YOU could easily miss the sign, the one high on the yellow-painted wall of the converted school-house on Church Road in Southampton, announcing the premises of Bercon Ltd. If the sign was proportionate to the enthusiasm of the educational consultants inside, a larger wall would be required.

Angela Fubler, who started the company late in 2001, left the security of the Ministry of Education for the more anxious, if more challenging, world of self-employment. She has since been joined by consultants Mary Giordano and Crystal Burgess, and these three, together with their charmingly polite receptionist Leanne Hollis, constitute the entire complement of Bercon.

Mrs. Fubler, a devout Christian and life-long soldier in the Salvation Army, believes that Bercon is her 'ministry'.

"I have always been an 'ideas' person. I worked for the Ministry of Education for 11 years, first as an educational therapist, later as the 'Cadet' programme director at Warwick Camp.
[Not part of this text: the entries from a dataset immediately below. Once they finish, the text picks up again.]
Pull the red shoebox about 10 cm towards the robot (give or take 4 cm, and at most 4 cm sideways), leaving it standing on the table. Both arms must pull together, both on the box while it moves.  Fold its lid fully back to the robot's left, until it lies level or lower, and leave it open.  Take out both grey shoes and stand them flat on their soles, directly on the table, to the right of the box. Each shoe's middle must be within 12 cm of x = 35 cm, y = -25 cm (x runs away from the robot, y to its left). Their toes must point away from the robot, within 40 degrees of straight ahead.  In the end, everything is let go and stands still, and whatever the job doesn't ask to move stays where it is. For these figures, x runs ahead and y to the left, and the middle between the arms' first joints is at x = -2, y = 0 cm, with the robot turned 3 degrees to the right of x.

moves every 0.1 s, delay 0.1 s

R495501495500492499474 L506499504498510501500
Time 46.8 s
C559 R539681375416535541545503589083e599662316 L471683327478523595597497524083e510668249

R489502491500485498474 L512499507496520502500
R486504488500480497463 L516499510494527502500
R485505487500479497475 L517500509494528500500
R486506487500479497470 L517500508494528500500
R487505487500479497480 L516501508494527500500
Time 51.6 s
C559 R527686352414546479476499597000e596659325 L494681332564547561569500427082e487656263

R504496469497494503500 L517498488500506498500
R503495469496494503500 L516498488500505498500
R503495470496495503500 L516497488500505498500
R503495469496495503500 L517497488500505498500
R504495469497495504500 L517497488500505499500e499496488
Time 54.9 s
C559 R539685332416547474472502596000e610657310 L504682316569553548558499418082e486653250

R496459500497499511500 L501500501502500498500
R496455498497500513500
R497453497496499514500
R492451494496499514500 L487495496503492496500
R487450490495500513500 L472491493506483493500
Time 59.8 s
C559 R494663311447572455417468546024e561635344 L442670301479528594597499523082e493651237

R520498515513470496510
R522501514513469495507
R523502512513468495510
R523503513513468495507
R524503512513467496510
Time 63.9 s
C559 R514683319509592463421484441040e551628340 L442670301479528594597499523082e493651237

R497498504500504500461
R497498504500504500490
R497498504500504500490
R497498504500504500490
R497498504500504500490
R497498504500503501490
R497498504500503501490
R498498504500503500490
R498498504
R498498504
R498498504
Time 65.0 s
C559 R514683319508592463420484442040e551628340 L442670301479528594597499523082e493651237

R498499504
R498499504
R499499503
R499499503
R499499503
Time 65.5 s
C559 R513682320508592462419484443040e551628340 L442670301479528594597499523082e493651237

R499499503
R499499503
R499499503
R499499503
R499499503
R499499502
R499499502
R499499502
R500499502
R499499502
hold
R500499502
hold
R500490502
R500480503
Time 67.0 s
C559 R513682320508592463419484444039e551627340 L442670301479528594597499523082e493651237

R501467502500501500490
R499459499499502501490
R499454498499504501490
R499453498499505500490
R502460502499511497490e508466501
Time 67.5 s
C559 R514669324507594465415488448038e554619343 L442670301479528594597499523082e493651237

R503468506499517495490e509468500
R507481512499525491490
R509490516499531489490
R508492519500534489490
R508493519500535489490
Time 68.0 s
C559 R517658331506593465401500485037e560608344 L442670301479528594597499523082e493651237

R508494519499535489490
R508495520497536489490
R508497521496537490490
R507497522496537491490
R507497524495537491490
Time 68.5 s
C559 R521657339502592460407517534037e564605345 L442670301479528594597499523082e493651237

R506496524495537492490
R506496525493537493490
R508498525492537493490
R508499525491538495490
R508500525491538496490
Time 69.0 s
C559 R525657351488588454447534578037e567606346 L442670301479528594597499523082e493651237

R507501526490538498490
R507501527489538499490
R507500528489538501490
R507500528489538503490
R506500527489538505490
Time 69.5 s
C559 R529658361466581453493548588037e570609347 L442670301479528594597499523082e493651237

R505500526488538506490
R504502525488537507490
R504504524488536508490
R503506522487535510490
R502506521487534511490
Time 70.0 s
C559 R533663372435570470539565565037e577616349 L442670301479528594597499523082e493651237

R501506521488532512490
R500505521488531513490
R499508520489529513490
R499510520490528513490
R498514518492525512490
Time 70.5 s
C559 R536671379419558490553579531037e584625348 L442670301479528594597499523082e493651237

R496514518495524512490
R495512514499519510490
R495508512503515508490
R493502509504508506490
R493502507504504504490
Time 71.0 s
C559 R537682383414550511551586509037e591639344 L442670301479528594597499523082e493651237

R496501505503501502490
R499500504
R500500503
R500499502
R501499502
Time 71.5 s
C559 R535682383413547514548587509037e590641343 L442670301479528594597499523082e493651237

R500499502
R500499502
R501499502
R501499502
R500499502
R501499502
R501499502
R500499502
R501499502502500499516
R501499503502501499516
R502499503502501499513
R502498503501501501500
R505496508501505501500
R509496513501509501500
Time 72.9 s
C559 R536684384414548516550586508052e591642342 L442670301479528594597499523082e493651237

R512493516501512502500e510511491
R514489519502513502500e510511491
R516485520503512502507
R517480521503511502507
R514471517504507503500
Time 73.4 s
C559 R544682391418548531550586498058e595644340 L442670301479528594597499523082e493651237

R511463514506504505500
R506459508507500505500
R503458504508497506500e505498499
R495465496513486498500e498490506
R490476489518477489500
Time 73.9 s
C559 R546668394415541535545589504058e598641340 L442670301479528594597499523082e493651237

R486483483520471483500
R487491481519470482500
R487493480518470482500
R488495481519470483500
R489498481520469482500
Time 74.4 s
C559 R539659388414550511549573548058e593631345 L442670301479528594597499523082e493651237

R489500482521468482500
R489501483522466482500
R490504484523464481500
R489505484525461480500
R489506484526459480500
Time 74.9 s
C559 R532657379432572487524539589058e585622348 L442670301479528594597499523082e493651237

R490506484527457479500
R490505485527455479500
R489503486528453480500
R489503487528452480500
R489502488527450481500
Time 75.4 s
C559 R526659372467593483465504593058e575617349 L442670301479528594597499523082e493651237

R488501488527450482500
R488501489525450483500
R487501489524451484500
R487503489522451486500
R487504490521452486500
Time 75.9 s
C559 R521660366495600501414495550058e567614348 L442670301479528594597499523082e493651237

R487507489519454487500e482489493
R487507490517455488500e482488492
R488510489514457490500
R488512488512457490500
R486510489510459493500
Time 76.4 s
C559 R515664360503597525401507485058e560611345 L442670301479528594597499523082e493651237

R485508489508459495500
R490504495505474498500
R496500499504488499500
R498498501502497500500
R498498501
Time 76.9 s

In pursuit of a PhD in organisational leadership, I took two courses locally, one on consulting, and I realised that I could put that into operation right away.

"Bercon started when parents asked me to observe their child in the classroom, and I agreed to do so, on condition that they understood that I would not be able to undertake any intervention work. But when I wrote up the report, I just could not leave the child, based on my own recommendations. In the end, there were so many referrals, I knew I had to make a decision."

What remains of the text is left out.